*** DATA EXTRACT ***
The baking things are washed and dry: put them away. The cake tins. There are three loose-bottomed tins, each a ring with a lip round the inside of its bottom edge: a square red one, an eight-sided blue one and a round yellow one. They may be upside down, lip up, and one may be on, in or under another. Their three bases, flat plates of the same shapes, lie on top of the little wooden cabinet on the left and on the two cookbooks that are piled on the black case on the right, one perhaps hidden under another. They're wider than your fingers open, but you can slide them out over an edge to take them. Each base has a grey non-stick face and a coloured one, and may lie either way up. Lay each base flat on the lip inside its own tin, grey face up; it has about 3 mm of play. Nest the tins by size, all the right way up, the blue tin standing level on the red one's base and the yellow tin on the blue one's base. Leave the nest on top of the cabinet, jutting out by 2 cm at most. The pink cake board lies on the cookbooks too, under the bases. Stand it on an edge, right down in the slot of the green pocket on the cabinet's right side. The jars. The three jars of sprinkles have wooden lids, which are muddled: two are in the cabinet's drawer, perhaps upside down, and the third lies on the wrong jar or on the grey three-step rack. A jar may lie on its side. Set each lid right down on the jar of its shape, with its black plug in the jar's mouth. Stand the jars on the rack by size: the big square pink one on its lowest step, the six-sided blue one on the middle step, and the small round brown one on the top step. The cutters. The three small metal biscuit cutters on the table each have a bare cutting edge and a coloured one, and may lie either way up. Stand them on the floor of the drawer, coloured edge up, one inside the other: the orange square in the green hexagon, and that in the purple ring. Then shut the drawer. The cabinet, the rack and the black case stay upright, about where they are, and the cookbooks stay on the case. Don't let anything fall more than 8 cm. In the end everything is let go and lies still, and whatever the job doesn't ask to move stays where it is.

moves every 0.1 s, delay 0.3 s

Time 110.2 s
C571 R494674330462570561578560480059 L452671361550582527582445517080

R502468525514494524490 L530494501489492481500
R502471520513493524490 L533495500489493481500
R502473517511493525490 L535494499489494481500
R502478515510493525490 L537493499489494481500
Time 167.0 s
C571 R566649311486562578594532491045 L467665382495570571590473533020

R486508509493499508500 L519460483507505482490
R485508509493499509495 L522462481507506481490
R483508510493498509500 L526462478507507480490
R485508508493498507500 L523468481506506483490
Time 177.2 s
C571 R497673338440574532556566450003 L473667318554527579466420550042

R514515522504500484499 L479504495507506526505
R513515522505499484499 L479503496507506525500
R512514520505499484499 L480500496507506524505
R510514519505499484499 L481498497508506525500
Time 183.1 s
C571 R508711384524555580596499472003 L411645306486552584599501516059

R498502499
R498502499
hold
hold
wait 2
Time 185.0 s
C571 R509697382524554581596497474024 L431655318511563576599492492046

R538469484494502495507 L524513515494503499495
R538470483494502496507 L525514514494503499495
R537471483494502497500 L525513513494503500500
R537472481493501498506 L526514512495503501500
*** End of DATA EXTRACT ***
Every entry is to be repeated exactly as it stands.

The baking things are washed and dry: put them away. The cake tins. There are three loose-bottomed tins, each a ring with a lip round the inside of its bottom edge: a square red one, an eight-sided blue one and a round yellow one. They may be upside down, lip up, and one may be on, in or under another. Their three bases, flat plates of the same shapes, lie on top of the little wooden cabinet on the left and on the two cookbooks that are piled on the black case on the right, one perhaps hidden under another. They're wider than your fingers open, but you can slide them out over an edge to take them. Each base has a grey non-stick face and a coloured one, and may lie either way up. Lay each base flat on the lip inside its own tin, grey face up; it has about 3 mm of play. Nest the tins by size, all the right way up, the blue tin standing level on the red one's base and the yellow tin on the blue one's base. Leave the nest on top of the cabinet, jutting out by 2 cm at most. The pink cake board lies on the cookbooks too, under the bases. Stand it on an edge, right down in the slot of the green pocket on the cabinet's right side. The jars. The three jars of sprinkles have wooden lids, which are muddled: two are in the cabinet's drawer, perhaps upside down, and the third lies on the wrong jar or on the grey three-step rack. A jar may lie on its side. Set each lid right down on the jar of its shape, with its black plug in the jar's mouth. Stand the jars on the rack by size: the big square pink one on its lowest step, the six-sided blue one on the middle step, and the small round brown one on the top step. The cutters. The three small metal biscuit cutters on the table each have a bare cutting edge and a coloured one, and may lie either way up. Stand them on the floor of the drawer, coloured edge up, one inside the other: the orange square in the green hexagon, and that in the purple ring. Then shut the drawer. The cabinet, the rack and the black case stay upright, about where they are, and the cookbooks stay on the case. Don't let anything fall more than 8 cm. In the end everything is let go and lies still, and whatever the job doesn't ask to move stays where it is.

moves every 0.1 s, delay 0.3 s

Time 110.2 s
C571 R494674330462570561578560480059 L452671361550582527582445517080

R502468525514494524490 L530494501489492481500
R502471520513493524490 L533495500489493481500
R502473517511493525490 L535494499489494481500
R502478515510493525490 L537493499489494481500
Time 167.0 s
C571 R566649311486562578594532491045 L467665382495570571590473533020

R486508509493499508500 L519460483507505482490
R485508509493499509495 L522462481507506481490
R483508510493498509500 L526462478507507480490
R485508508493498507500 L523468481506506483490
Time 177.2 s
C571 R497673338440574532556566450003 L473667318554527579466420550042

R514515522504500484499 L479504495507506526505
R513515522505499484499 L479503496507506525500
R512514520505499484499 L480500496507506524505
R510514519505499484499 L481498497508506525500
Time 183.1 s
C571 R508711384524555580596499472003 L411645306486552584599501516059

R498502499
R498502499
hold
hold
wait 2
Time 185.0 s
C571 R509697382524554581596497474024 L431655318511563576599492492046

R538469484494502495507 L524513515494503499495
R538470483494502496507 L525514514494503499495
R537471483494502497500 L525513513494503500500
R537472481493501498506 L526514512495503501500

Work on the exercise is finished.